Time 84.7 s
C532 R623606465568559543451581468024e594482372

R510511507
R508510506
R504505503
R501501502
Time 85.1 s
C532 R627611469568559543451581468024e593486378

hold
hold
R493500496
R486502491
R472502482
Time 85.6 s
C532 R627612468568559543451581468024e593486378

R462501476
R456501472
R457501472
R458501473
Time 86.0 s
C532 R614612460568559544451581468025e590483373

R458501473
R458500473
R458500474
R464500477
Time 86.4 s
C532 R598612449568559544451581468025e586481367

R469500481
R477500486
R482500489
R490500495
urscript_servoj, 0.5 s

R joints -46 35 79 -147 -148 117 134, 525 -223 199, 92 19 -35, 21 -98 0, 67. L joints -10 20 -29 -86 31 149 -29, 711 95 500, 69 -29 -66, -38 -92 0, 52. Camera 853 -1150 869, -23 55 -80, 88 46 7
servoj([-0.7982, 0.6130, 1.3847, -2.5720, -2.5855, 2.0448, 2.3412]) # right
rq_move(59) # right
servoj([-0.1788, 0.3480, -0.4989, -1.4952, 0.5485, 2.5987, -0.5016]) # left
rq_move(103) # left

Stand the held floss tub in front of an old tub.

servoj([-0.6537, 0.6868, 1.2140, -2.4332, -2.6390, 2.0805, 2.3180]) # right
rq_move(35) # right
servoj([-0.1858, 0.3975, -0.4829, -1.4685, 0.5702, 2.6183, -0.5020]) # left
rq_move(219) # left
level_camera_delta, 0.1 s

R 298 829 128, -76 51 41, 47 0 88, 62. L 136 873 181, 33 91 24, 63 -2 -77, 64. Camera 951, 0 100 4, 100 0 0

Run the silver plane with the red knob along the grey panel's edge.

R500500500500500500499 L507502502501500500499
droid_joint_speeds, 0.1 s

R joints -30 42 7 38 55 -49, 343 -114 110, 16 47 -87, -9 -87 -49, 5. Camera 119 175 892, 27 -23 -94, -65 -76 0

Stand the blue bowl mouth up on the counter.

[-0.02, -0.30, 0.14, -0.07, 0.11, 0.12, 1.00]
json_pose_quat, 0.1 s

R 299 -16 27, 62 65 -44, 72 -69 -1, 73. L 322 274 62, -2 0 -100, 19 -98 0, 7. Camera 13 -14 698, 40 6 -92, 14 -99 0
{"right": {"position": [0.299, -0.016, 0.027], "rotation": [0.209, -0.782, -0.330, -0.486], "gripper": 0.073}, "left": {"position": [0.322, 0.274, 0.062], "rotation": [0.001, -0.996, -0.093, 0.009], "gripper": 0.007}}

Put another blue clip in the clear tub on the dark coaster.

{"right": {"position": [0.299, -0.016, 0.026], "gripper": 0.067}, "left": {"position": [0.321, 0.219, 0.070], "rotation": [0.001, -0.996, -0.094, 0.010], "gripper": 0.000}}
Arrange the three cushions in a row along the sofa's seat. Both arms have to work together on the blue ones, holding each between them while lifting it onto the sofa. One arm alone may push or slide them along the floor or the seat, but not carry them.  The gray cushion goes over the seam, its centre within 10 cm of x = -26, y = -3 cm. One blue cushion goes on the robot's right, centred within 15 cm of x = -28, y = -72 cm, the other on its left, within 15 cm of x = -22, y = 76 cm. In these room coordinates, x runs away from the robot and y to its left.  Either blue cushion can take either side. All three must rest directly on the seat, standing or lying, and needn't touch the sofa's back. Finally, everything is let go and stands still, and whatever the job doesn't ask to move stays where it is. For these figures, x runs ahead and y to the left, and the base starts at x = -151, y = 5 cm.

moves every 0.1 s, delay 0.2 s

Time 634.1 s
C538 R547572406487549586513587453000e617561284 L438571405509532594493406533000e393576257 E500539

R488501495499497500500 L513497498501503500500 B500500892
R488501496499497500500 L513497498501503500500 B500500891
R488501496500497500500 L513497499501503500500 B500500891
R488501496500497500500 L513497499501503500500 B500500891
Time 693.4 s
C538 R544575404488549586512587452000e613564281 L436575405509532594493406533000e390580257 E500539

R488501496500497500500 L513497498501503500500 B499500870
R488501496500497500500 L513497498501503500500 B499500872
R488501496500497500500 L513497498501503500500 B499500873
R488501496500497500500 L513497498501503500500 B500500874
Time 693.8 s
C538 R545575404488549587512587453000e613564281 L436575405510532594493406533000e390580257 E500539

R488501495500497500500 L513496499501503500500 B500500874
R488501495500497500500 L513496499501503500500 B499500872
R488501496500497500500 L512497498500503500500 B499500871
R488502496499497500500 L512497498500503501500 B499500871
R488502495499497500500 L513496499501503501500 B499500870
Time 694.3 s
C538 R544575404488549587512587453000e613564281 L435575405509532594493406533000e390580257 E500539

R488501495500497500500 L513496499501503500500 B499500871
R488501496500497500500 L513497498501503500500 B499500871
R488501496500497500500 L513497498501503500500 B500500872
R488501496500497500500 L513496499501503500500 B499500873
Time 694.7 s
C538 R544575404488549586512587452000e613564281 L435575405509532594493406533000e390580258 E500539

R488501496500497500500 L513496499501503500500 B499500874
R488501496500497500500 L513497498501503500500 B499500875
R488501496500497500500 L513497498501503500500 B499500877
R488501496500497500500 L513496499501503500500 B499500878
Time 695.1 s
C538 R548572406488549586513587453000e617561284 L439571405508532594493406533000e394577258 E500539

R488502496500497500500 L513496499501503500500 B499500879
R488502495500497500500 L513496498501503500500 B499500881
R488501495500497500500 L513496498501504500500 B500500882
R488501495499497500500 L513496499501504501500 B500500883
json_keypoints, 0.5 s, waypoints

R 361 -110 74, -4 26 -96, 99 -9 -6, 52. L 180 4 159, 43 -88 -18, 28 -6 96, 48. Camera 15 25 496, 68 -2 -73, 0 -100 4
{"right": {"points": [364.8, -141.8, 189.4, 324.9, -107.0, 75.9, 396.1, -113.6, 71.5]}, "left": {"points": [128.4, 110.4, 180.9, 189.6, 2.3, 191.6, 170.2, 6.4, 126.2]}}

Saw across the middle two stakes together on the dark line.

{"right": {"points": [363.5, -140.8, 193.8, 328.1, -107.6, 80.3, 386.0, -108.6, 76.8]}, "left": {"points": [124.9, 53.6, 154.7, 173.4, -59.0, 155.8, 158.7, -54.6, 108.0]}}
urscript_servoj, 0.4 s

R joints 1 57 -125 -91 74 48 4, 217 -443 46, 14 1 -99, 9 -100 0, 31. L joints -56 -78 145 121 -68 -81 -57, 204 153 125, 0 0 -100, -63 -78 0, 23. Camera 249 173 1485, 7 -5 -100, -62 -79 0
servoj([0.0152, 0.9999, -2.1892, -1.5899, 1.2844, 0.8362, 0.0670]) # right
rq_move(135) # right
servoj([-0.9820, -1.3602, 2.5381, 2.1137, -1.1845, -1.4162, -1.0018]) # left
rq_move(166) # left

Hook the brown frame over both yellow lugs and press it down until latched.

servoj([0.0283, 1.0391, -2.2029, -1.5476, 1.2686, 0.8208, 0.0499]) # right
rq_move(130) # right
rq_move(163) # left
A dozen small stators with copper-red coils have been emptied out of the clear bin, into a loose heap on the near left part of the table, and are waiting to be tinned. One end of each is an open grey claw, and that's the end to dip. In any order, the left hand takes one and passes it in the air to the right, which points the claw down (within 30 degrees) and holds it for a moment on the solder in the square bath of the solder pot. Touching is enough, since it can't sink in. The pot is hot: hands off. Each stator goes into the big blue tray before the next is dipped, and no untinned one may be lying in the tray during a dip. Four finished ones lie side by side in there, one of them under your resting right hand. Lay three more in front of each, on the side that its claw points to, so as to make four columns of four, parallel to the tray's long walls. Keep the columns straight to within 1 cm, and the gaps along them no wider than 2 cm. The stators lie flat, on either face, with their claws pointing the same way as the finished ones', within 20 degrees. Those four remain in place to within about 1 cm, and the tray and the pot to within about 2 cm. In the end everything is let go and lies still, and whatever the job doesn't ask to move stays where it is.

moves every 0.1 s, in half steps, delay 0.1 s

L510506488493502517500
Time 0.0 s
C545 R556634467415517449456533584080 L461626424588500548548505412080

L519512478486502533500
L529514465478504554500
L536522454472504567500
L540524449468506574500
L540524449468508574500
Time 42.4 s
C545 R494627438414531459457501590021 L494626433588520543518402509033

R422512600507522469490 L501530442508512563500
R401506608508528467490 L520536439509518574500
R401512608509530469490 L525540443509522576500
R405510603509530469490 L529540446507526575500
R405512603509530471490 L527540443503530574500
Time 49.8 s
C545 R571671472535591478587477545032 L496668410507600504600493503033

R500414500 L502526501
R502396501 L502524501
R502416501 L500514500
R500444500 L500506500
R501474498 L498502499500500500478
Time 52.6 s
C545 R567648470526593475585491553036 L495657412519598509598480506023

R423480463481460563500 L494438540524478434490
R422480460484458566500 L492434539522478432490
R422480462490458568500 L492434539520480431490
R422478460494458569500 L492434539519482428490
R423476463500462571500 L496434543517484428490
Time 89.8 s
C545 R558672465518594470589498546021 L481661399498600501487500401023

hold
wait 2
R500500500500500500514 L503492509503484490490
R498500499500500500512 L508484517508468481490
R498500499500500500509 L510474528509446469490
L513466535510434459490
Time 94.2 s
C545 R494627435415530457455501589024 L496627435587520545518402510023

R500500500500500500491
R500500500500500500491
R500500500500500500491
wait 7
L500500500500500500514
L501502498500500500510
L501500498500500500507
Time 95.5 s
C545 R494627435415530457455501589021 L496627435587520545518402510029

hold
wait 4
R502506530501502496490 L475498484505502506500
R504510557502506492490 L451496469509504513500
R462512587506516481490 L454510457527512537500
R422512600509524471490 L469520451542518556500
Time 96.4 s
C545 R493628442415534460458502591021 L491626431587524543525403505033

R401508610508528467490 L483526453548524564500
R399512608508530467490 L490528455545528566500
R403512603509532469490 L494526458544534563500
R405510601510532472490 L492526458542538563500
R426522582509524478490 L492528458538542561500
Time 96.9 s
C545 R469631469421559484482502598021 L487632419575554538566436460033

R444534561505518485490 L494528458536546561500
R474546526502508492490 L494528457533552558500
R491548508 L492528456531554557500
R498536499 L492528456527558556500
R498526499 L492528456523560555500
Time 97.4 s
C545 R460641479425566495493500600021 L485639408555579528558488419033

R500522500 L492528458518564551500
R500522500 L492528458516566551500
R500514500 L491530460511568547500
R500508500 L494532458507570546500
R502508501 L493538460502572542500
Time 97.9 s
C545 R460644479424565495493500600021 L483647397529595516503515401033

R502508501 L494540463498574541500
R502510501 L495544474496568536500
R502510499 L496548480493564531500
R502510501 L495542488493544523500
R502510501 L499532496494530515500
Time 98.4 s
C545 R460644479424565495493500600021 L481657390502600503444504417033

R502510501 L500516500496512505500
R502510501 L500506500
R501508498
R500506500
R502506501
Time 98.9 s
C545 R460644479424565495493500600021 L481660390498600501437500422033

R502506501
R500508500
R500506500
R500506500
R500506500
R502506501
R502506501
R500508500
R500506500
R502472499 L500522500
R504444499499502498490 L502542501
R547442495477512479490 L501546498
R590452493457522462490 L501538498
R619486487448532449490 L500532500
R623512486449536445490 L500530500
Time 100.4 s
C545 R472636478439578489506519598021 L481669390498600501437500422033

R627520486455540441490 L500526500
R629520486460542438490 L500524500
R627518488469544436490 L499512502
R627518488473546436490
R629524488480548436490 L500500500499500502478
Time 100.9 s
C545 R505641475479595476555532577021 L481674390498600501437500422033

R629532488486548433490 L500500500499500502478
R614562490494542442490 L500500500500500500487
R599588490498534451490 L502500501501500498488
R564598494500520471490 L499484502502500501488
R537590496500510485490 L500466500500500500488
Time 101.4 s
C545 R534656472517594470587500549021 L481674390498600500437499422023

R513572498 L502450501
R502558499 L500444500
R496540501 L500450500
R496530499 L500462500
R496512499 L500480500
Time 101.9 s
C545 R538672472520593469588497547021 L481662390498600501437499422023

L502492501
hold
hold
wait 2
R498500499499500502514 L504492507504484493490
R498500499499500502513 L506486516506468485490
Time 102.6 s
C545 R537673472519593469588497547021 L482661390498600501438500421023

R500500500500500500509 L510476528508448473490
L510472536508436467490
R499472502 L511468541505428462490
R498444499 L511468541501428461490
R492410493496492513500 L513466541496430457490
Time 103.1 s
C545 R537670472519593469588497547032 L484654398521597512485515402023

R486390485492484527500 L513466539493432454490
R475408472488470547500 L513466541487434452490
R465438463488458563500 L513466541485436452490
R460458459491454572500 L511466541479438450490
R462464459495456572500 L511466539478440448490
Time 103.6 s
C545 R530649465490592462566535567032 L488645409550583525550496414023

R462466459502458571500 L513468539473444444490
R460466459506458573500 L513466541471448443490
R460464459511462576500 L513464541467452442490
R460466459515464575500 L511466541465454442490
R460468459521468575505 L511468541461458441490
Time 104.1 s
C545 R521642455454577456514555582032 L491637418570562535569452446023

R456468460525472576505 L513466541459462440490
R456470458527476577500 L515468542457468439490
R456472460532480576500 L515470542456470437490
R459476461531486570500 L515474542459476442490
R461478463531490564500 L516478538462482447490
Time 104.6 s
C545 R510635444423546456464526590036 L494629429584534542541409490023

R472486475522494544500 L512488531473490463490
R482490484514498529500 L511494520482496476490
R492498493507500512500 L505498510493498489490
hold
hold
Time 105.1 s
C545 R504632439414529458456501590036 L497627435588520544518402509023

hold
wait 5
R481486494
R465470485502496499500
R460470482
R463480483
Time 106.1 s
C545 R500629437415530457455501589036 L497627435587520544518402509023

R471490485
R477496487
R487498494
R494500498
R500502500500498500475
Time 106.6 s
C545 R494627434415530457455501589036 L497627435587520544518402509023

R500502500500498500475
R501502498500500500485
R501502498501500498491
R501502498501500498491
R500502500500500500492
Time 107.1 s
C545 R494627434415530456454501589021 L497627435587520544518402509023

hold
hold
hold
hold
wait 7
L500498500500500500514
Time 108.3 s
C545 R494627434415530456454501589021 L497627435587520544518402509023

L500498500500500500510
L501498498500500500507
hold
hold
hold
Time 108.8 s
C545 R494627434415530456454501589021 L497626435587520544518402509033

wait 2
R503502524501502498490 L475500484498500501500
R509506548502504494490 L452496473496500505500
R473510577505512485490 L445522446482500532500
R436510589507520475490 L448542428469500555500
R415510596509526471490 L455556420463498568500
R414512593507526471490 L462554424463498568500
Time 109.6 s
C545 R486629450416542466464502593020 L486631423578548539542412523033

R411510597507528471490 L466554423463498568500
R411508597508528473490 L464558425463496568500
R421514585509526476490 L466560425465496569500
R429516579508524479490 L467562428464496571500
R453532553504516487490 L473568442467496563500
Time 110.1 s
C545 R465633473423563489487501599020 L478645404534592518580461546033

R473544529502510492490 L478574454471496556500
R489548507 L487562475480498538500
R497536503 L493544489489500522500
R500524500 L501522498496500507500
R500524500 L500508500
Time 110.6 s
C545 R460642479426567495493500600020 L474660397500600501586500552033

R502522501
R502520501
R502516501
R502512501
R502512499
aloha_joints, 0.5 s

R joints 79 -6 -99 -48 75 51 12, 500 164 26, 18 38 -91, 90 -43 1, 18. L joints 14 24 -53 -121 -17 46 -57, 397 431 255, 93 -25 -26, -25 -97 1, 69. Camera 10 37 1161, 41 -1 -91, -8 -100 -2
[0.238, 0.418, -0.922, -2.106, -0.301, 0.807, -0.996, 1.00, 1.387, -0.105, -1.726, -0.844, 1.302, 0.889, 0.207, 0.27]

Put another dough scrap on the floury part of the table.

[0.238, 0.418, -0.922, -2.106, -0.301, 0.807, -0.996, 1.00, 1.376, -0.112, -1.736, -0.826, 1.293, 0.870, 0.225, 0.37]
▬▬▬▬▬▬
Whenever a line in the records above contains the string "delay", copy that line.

moves every 0.1 s, delay 0.2 s
moves every 0.1 s, in half steps, delay 0.1 s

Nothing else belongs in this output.